They say it was a derecho | Eastern North Carolina Now


   I had heard of the extensive damage to airport property, and planes parked there, but I had to see it for myself. That afternoon before my Beaufort County Commissioner meeting, I visited the airport to see and take pictures of the stated damage. Well, I took a lot of pictures.
In these woods about 70 feet on the outside of the airport fence was this battered and broken plane: Above. On the inside of the airport fence was this upside-down plane. I suppose all the tethering straps had little effect against the harsh winds of the sudden storm: Below.     photos by Stan Deatherage

   At the succeeding county commissioner meeting, Beaufort County's Emergency Services Coordinator John Pack updated the county commissioners that the "National Weather Service stressed that no tornadoes touched-down in the area; just gustnadoes." John also related that the Weather Service believed that "straight-line winds are the culprit in the destruction of the airport's terminal."
Straight-line wind? You be the judge of what destroyed a masonry building with steel reinforcement: Above and below.     photos by Stan Deatherage
   For me, I can buy the premise that most of the extreme damage from this storm was from gustnadoes - my research tells me that a gustnado is just a poorly formed tornado - but straight-line winds destroying the terminal is another matter all together. This profound damage, at this location, speaks to a very selective straight-line wind, very discriminatory in its application of its demon squall.

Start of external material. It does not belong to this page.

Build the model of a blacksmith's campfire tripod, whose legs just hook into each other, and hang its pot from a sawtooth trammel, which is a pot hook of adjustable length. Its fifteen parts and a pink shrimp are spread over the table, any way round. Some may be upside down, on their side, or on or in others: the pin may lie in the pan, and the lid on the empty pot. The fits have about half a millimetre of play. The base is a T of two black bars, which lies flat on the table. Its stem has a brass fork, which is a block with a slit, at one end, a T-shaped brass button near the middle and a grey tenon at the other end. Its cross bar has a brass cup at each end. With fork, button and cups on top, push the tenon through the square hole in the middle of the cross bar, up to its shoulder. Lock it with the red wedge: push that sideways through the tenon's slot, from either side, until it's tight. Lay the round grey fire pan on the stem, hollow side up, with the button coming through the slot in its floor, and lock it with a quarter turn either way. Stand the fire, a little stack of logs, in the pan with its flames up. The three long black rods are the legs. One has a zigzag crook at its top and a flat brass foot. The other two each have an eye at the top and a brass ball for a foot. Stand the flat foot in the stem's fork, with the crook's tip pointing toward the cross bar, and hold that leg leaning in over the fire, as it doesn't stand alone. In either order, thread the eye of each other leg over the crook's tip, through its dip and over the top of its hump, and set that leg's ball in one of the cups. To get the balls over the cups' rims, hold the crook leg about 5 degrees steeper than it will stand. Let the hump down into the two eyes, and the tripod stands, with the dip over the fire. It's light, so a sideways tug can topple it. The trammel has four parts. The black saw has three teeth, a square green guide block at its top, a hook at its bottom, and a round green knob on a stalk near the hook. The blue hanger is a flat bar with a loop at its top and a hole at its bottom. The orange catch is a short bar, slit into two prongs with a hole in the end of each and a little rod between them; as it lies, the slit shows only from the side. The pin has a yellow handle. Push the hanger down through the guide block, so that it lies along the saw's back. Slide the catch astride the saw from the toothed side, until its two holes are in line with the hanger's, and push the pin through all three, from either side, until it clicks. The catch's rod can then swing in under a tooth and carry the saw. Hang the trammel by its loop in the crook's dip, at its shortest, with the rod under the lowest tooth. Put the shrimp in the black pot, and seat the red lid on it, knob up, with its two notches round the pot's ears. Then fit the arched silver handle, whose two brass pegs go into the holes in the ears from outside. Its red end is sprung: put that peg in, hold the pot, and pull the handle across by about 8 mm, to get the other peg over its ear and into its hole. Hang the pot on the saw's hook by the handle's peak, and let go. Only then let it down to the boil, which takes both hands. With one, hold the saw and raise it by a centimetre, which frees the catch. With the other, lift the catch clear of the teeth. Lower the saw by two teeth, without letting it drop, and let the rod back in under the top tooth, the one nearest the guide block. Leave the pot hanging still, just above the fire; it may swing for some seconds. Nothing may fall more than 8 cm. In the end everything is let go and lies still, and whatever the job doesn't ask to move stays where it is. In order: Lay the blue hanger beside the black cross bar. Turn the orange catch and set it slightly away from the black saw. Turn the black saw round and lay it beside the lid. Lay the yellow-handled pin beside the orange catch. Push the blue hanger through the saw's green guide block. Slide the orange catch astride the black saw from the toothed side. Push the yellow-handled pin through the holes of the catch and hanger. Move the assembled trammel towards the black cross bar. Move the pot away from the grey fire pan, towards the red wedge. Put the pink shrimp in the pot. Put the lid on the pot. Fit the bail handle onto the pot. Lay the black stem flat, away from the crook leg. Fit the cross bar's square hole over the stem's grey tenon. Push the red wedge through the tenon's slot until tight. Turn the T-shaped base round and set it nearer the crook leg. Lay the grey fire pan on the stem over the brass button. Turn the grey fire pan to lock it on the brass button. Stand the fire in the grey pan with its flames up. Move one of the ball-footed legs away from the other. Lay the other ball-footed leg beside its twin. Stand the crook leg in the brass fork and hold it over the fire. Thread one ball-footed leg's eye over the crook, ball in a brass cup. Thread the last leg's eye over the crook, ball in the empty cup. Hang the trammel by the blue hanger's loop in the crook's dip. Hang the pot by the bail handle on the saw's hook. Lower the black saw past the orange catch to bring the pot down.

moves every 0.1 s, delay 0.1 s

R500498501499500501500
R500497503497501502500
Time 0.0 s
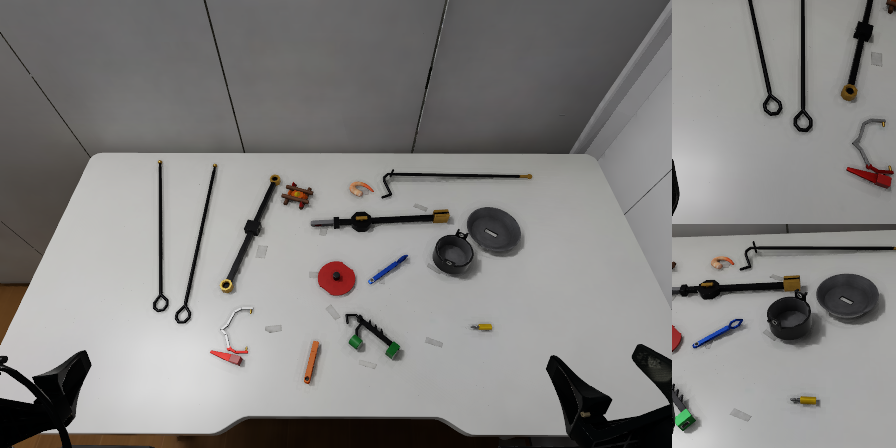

    My example of this discriminatory wind flow is that the frame building just a few feet west of the terminal was still standing. Not only was the structure still standing, but not one shingle was lifted from its roof. An example of selective straight-line wind, or the "finger of God" from a tornado or gustnado, you be the judge.
Witness the explosive destruction of the Warren Field terminal, and look beyond it to the frame building just a few feet west: Above. Here is where the roof and the walls of the terminal building settled about 100 feet behind the devastated structure: Below.     photos by Stan Deatherage

   In Summation, it was a deadly storm. In all my years of living in this area of Beaufort County, I have never witnessed a storm with this much sudden, widespread force. Derechoes are generally a phenomenon that mainly occur on an irregular basis in the tornado prone Midwest. With this part of the planet in an obvious warming trend, this may not be the last of the derechoes in the Southeastern United States.
Derecho spawned gustnado in the midwest of the United States: Above.